測定は13日に仙台市で始まり、16日以降、東北大が分析する。対象校は50校程度。内訳は、市町村立の小中校が計44校、県立高校4校、特別支援学校2校とする予定。
結果は、測定の1週間後をめどに県と県教委のホームページで公表する。プール利用に関する放射線量の国の基準はなく、県教委は飲料用水道水の基準を基に評価する。
被災者に配分する義援金支給の遅れがただされたのに対し、岡部敦保健福祉部長は6市町から支給事務に携わる職員の追加派遣の要請があることを報告。「手厚い派遣をしてもらうよう国に要請し、支給の促進に努めたい」と答えた。

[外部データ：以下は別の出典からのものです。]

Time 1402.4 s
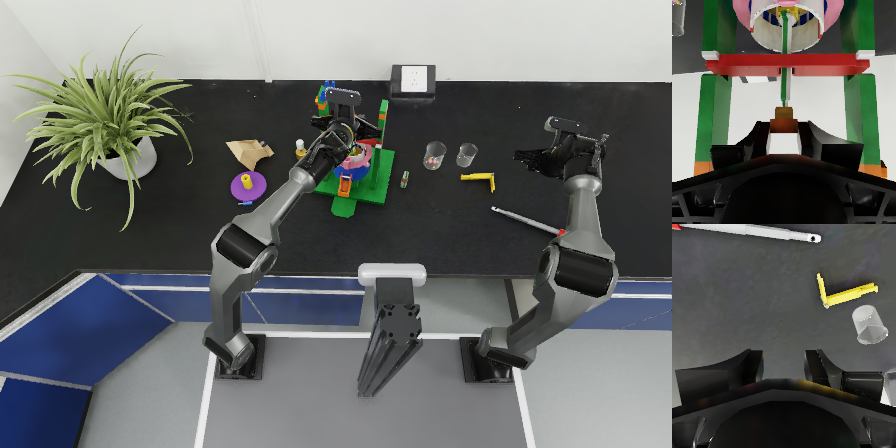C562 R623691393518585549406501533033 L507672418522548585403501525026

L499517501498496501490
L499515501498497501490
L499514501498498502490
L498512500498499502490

観光の振興策では、河端章好経済商工観光部長が「仙台・宮城『伊達な旅』復興キャンペーン」を7月に展開することを公表。「交流人口の拡大は復興の一助になる。松島など、宮城の観光地の安全安心を発信したい」と語った。
震災対応で全国の自治体から県内に派遣された職員が10日現在、警察、行政、教育各部門で計21万人を超えたことも示された。
予算特別委員会後の本会議で県は、多賀城市の災害廃棄物処理を県が受託することとする議案を追加提出した。